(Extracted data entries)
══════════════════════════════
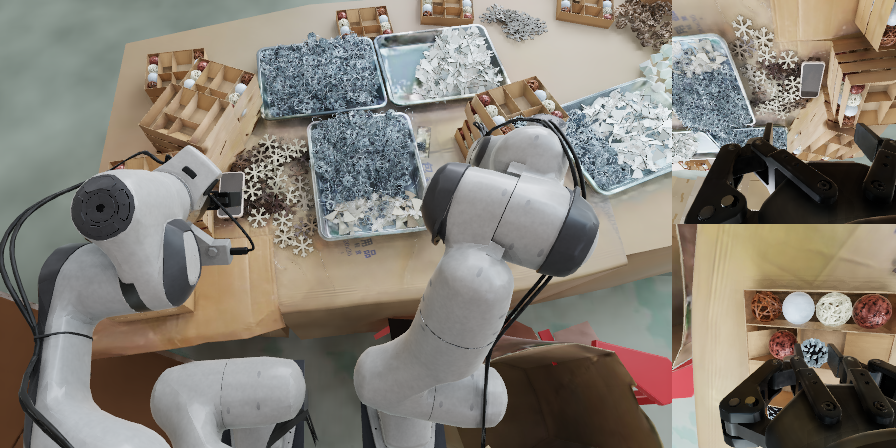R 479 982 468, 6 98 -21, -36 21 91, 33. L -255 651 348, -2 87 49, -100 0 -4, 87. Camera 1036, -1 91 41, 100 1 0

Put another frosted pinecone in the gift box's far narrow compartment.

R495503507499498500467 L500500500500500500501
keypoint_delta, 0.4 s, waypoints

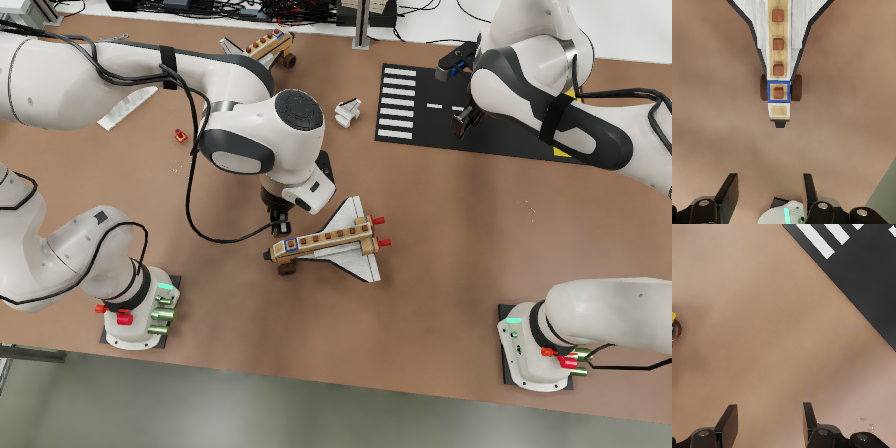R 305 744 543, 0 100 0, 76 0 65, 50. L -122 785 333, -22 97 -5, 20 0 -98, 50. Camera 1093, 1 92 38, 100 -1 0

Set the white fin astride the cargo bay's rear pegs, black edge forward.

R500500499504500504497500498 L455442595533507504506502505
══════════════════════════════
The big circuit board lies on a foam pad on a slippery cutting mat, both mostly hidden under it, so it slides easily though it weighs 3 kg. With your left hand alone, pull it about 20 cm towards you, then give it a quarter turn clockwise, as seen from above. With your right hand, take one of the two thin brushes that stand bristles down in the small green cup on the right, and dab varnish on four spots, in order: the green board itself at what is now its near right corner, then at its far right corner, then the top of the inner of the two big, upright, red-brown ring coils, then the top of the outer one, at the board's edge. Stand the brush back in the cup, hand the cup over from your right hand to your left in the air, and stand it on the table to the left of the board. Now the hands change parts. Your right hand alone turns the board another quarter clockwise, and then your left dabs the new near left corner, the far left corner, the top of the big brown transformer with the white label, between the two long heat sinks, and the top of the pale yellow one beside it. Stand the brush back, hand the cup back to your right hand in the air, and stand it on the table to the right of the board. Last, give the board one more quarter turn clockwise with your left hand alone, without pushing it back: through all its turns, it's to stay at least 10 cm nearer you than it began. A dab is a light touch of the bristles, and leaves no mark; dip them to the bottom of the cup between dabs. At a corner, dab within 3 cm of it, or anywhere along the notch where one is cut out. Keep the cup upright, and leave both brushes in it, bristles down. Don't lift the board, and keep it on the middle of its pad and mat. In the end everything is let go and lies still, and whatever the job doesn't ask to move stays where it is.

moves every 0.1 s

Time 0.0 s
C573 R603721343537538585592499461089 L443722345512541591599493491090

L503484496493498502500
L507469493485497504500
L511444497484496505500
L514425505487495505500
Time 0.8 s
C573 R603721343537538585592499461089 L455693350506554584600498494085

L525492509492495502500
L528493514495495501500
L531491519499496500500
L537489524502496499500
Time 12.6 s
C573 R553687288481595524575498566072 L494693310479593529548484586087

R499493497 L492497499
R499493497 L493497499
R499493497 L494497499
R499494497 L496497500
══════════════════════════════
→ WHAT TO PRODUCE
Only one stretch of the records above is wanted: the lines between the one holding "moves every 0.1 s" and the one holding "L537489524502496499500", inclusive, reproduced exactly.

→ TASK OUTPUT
moves every 0.1 s

Time 0.0 s
C573 R603721343537538585592499461089 L443722345512541591599493491090

L503484496493498502500
L507469493485497504500
L511444497484496505500
L514425505487495505500
Time 0.8 s
C573 R603721343537538585592499461089 L455693350506554584600498494085

L525492509492495502500
L528493514495495501500
L531491519499496500500
L537489524502496499500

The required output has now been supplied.